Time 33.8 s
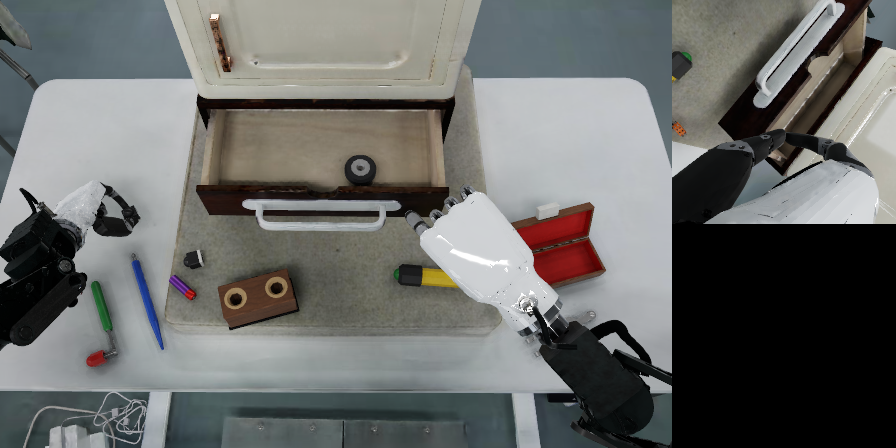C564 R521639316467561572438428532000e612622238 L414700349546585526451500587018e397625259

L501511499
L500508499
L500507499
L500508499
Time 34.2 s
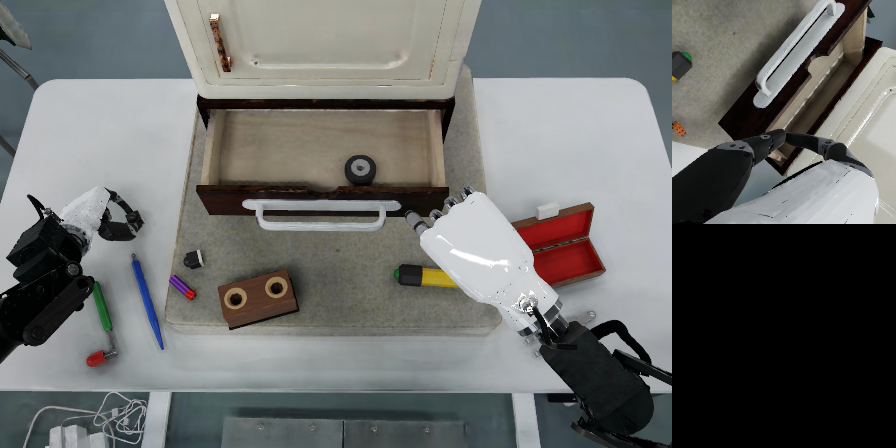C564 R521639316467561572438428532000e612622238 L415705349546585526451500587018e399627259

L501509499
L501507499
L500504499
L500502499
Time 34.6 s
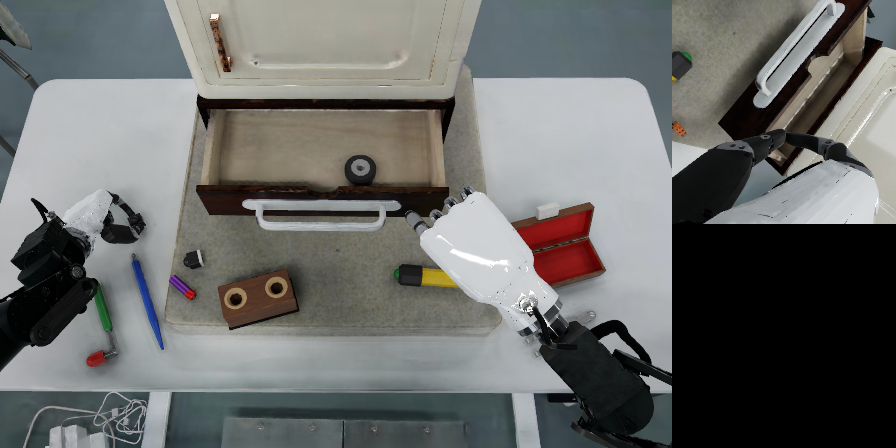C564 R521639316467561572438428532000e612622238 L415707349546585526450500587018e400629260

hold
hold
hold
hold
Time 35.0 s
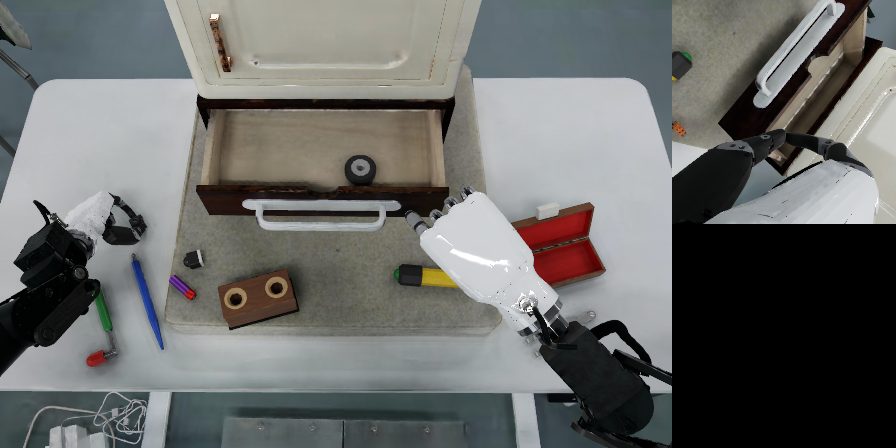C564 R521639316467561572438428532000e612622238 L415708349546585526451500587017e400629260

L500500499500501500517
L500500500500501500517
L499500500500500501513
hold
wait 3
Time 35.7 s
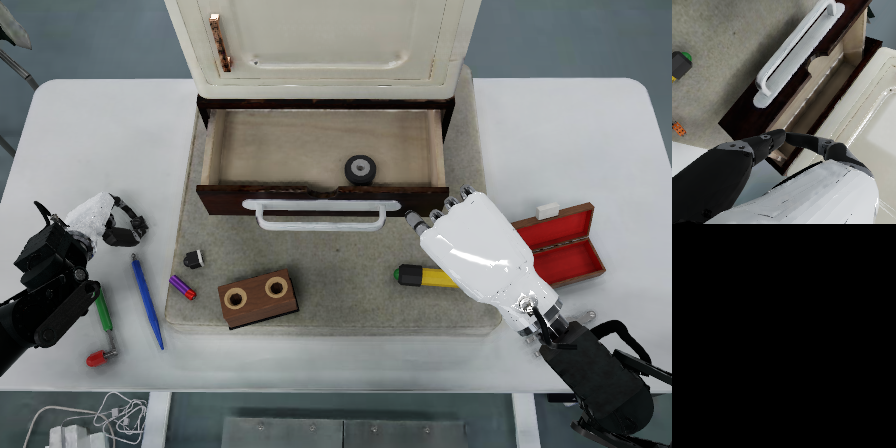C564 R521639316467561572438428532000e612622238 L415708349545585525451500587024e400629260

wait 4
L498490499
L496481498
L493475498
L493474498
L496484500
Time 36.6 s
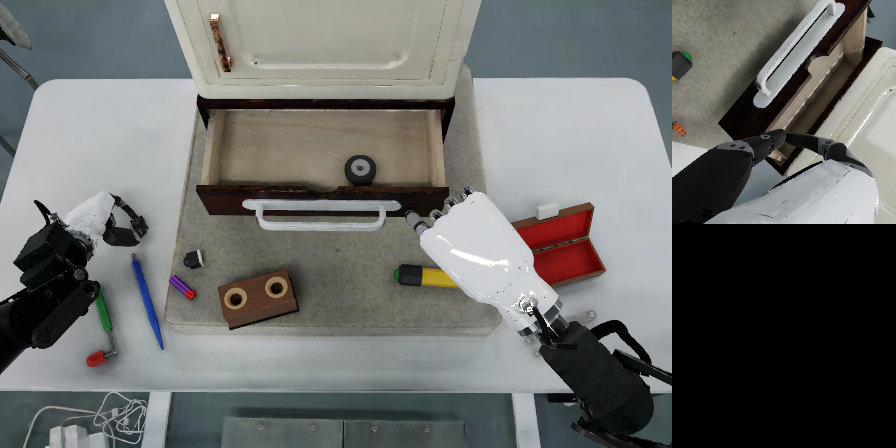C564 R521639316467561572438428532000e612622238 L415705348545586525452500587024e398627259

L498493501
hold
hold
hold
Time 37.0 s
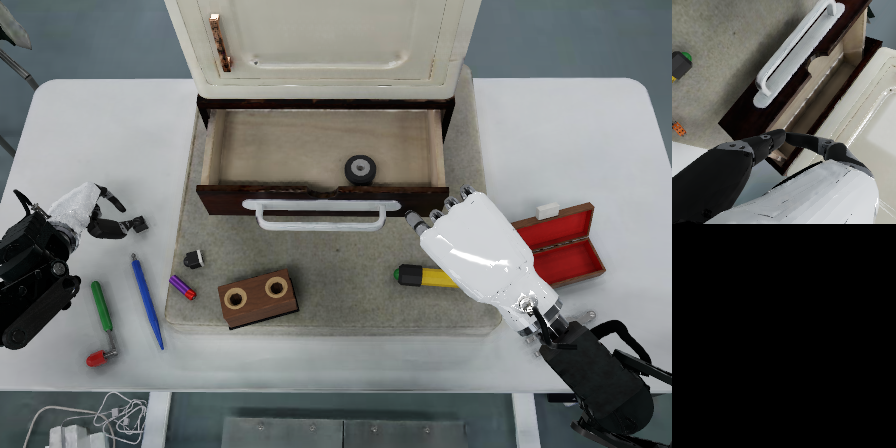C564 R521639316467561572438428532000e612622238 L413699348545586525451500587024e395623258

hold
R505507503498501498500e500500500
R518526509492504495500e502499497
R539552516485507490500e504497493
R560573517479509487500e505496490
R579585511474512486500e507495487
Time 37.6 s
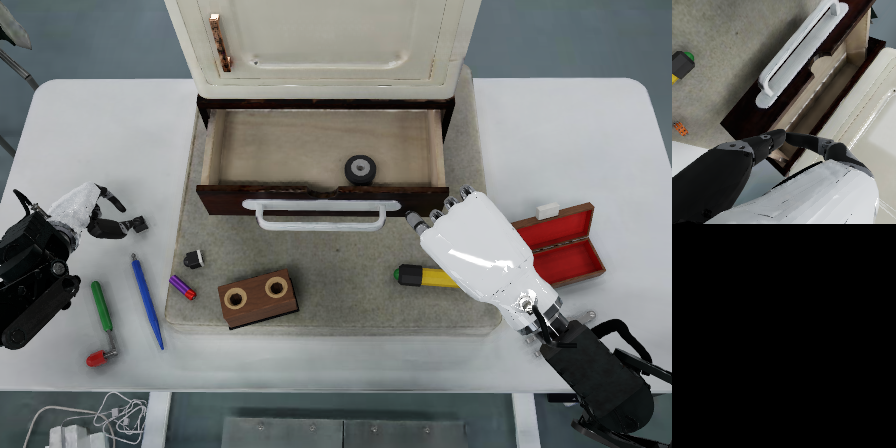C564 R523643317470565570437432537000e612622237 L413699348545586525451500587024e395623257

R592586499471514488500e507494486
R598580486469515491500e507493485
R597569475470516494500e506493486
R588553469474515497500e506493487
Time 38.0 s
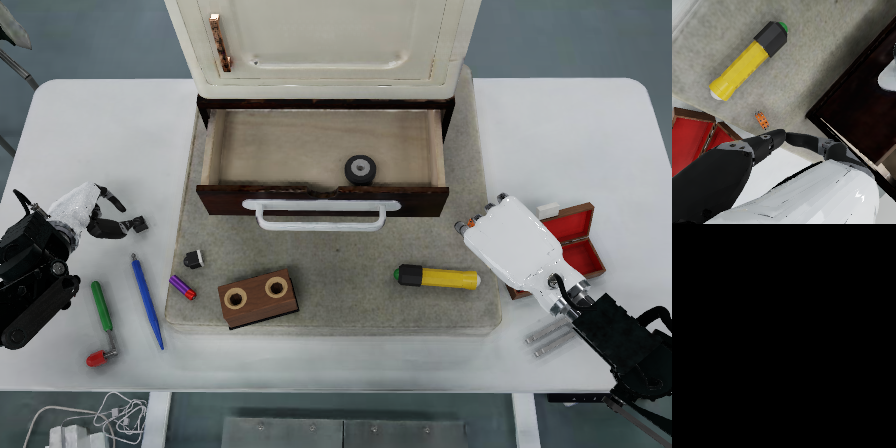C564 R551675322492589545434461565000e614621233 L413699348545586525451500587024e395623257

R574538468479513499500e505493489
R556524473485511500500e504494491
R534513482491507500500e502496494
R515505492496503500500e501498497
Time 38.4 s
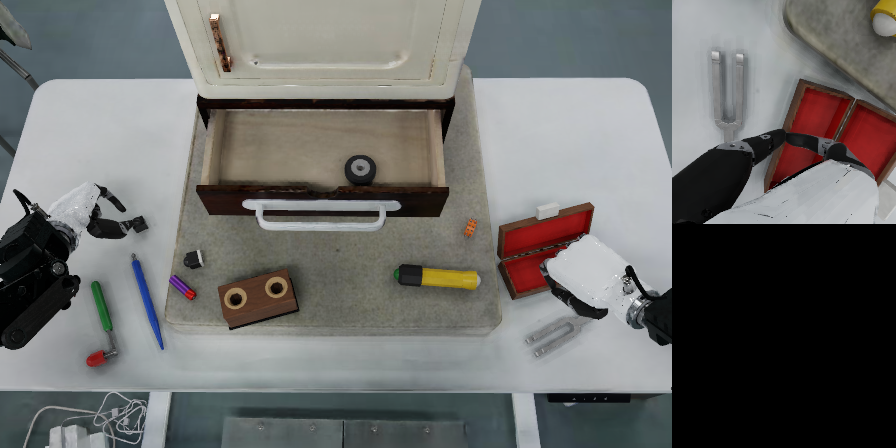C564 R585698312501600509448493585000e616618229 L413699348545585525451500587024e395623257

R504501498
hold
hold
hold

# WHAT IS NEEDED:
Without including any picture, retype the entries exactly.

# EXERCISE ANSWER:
Time 33.8 s
C564 R521639316467561572438428532000e612622238 L414700349546585526451500587018e397625259

L501511499
L500508499
L500507499
L500508499
Time 34.2 s
C564 R521639316467561572438428532000e612622238 L415705349546585526451500587018e399627259

L501509499
L501507499
L500504499
L500502499
Time 34.6 s
C564 R521639316467561572438428532000e612622238 L415707349546585526450500587018e400629260

hold
hold
hold
hold
Time 35.0 s
C564 R521639316467561572438428532000e612622238 L415708349546585526451500587017e400629260

L500500499500501500517
L500500500500501500517
L499500500500500501513
hold
wait 3
Time 35.7 s
C564 R521639316467561572438428532000e612622238 L415708349545585525451500587024e400629260

wait 4
L498490499
L496481498
L493475498
L493474498
L496484500
Time 36.6 s
C564 R521639316467561572438428532000e612622238 L415705348545586525452500587024e398627259

L498493501
hold
hold
hold
Time 37.0 s
C564 R521639316467561572438428532000e612622238 L413699348545586525451500587024e395623258

hold
R505507503498501498500e500500500
R518526509492504495500e502499497
R539552516485507490500e504497493
R560573517479509487500e505496490
R579585511474512486500e507495487
Time 37.6 s
C564 R523643317470565570437432537000e612622237 L413699348545586525451500587024e395623257

R592586499471514488500e507494486
R598580486469515491500e507493485
R597569475470516494500e506493486
R588553469474515497500e506493487
Time 38.0 s
C564 R551675322492589545434461565000e614621233 L413699348545586525451500587024e395623257

R574538468479513499500e505493489
R556524473485511500500e504494491
R534513482491507500500e502496494
R515505492496503500500e501498497
Time 38.4 s
C564 R585698312501600509448493585000e616618229 L413699348545585525451500587024e395623257

R504501498
hold
hold
hold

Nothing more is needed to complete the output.